Kevin, a peace builder, told the gathering that religious discrimination was “harming the growth of people in India as one nation.”
“We as Indians are one and no religion should divide us,” he asserted.
Christians and Muslims in India have accused pro-Hindu groups of violently curtailing religious freedom since the Bharatiya Janata Party [BJP] of prime minister, Narendra Mod,i came to power in 2014. Modi is seeking a consecutive third term with the polls next year. Hindu groups that support the BJP want to make India a theocracy, though the Indian constitution envisages a secular nation.
We as Indians are one and no religion should divide us
Right-wing Hindu groups have accused Christians, who only account for 2.3 per cent of India’s population of 1.4 billion, of mass-scale religious conversion. Eleven Indian states, most ruled by the BJP, have enacted a draconian anti-conversion law, which is often used to target Christians in the country. Muslims, who make up more than 14 per cent of the population, are often attacked and killed by right-wing Hindu mobs for eating beef and for conducting loud prayers.
During a hearing on ‘Advancing Religious Freedom within the US–India Bilateral Relationship’ on September 20, the United States Commission on International Religious Freedom said yet again that “religious freedom conditions in India have notably declined in recent years.”

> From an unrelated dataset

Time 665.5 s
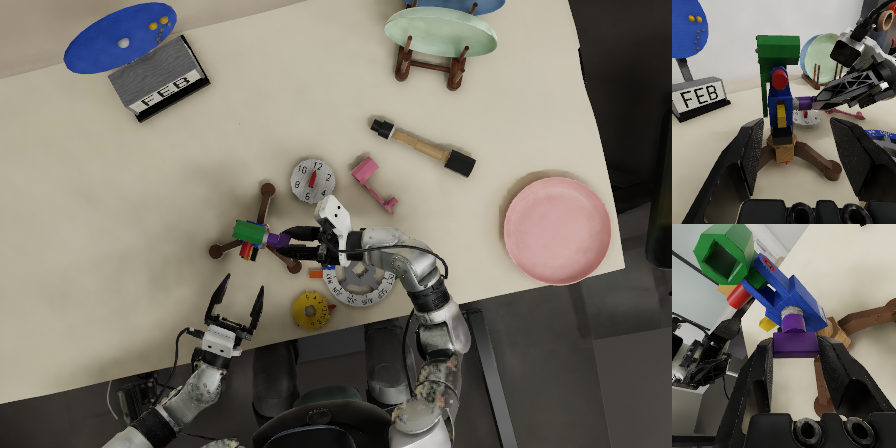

Sister Stella Balthazar, provincial of the Ooty province of the Franciscan Missionaries of Mary, who was the chief guest at the gathering of peace builders, asked students to learn India’s constitution and its basic tenets of democracy, secularism and fraternity.
“We see a rise in hostility and intolerance in many parts of the country,” Sister Balthazar lamented.
Kruthiharini G. C, a Hindu peace builder, wanted to eliminate the urban-rural divide in the country.
“Unless we remove this, there is little chance for peace and harmony,” Kruthiharini explained.
Father Monfort said the school was planning to organise similar programmes.